Of course, I’m not including any of the specifications about: who the perpetrator is, or where or when the crime is committed. I just want to know whose life is worth more than that of the average person on the street. (And never mind, for now, that assaulting or battering anybody on the street is, by reason of that fact, aggravated.)

Most jurisdictions have similar catalogs, so far as I can tell. Certainly federal law does. I spent some years as a federal law enforcement official protected by a statute that, I think, imposed a possible death sentence on anybody who murdered me. At the time, I was handling a case in a small local jurisdiction where the mayor had recently hired the killing of the City Attorney with whom my predecessor had been negotiating, so I kind of liked having that protection. But my point, obviously, is that every such jurisdiction (except the feds, who have no generalized murder, assault, and battery statutes) supposedly bans assault and battery against anybody. So why should we need these extra protections?

As to homicide, we really don’t. Homicide statutes get enforced fairly uniformly, except for informal special considerations for Important, or at least Nice, People, as opposed to street people, prostitutes, and prison inmates, and perhaps illegal immigrants—people whom many of us believe we would all be better off without.

But as to assault and battery, we really don’t bother. Illinois apparently doesn’t have any anti-bullying statute yet, but some other jurisdictions do. Bullying mostly involves juvenile-on-juvenile conduct that also clearly constitutes assault and battery. But most of us object to “criminalizing normal youthful hijinks,” even if they would already be criminal if the victim were an adult. Adult-on-adult “simple” assault or battery, unless the victim is within one of these protected classes, or the locus of the crime is a protected place, also gets ignored.

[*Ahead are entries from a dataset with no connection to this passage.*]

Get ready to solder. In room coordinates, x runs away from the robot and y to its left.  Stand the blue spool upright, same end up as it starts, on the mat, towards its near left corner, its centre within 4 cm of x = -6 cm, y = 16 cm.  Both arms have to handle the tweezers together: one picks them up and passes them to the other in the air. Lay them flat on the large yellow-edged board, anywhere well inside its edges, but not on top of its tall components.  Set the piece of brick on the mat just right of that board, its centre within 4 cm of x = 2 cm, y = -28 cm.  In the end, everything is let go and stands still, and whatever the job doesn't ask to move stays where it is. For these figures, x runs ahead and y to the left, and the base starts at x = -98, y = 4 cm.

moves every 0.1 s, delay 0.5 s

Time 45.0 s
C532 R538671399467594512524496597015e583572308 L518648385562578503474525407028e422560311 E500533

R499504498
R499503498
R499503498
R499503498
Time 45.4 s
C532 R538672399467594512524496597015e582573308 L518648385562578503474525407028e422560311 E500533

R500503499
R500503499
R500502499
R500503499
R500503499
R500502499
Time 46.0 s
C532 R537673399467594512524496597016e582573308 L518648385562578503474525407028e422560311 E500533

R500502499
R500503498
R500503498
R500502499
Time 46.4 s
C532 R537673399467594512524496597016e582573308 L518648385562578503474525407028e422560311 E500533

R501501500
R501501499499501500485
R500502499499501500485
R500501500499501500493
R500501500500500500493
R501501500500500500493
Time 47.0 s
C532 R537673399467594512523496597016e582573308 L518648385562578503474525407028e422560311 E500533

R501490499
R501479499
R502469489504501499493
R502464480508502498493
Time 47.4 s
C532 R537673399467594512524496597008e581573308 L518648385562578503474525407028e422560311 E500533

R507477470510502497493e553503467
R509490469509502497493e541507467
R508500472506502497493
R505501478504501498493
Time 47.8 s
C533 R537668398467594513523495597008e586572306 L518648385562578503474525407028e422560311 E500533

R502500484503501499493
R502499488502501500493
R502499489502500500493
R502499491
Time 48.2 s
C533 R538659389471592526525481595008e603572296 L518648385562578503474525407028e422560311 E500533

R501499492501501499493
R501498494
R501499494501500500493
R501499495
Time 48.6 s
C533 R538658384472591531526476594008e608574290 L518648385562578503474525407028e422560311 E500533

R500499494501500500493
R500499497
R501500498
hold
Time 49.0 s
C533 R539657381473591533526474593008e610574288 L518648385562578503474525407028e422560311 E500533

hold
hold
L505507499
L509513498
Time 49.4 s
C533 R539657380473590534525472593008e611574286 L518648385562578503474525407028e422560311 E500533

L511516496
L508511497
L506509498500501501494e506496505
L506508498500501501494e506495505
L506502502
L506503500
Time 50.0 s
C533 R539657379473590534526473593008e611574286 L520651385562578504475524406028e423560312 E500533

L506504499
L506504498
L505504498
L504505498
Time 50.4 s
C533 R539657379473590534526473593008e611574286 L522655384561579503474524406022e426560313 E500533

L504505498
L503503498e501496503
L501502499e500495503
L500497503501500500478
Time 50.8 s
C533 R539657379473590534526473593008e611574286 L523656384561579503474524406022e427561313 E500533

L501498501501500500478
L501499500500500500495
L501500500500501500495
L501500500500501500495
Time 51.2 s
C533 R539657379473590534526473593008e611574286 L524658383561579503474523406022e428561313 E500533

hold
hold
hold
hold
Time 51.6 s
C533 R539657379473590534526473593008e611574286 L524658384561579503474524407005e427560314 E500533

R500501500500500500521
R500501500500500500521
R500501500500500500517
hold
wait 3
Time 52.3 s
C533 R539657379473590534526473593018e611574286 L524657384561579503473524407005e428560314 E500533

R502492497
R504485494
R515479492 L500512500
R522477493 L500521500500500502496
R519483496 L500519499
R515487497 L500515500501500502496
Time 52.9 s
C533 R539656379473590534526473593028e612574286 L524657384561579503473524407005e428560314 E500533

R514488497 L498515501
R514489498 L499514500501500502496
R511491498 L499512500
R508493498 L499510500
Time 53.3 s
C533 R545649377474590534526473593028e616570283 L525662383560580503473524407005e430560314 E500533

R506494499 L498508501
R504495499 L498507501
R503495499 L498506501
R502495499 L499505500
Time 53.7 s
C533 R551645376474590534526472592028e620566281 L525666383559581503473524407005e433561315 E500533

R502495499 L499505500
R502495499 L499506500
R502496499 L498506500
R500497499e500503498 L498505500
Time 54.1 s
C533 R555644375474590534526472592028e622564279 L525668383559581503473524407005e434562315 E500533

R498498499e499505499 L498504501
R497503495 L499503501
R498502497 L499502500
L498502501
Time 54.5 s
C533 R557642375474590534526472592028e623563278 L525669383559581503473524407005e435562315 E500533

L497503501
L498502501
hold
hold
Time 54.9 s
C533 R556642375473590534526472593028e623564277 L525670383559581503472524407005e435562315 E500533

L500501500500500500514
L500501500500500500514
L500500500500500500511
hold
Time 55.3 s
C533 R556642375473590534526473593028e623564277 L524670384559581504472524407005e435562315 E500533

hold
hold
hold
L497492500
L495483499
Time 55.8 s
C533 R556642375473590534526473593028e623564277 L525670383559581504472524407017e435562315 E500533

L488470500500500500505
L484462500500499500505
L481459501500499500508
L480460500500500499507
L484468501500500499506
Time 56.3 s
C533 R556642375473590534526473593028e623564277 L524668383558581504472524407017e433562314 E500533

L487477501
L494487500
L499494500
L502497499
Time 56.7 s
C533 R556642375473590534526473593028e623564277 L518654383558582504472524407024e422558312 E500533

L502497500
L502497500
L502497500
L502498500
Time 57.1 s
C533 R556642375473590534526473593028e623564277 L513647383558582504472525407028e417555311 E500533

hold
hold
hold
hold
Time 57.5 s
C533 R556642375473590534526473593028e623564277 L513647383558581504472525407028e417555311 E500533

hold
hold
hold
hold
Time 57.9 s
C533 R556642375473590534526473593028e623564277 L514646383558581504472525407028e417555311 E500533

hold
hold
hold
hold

So we have to invent 34+ protected classes of victims and roughly the same number of protected locations to notify our police and prosecutors that “we really mean it” as to those persons and localities. Then we get objections from conservatives and more sinister forces that we are granting “special rights” to some groups at the expense of others. And, unfortunately, they’re right. Some people have special rights to be protected from assault, battery, and other unpleasantries, and the rest of us don’t.

That’s not (conservatives to the contrary notwithstanding) because we value some people more than others. It’s because we cannot be bothered to recognize a general human right to be safe from assault, battery, and other usually petty crimes. We put it into our statute books, but we almost never enforce it.

And that, in turn, is because our law enforcement system doesn’t want to be hauled into every petty dispute between ordinary people. Our police and judges have been all too well trained by their mothers: “I don’t care which of you hit the other one first.
Both of you shut up and sit still, or you don’t get any TV tonight.” “Nobody likes a tattletale.” In school bullying situations, all parties are likely to get the same punishment. This discourages reporting, which is just fine with the teachers. With children, or with unimportant people in general, the point of a disciplinary system is not to do justice, or even to inculcate good habits of behavior. It is to relieve the authorities of all but the most necessary work.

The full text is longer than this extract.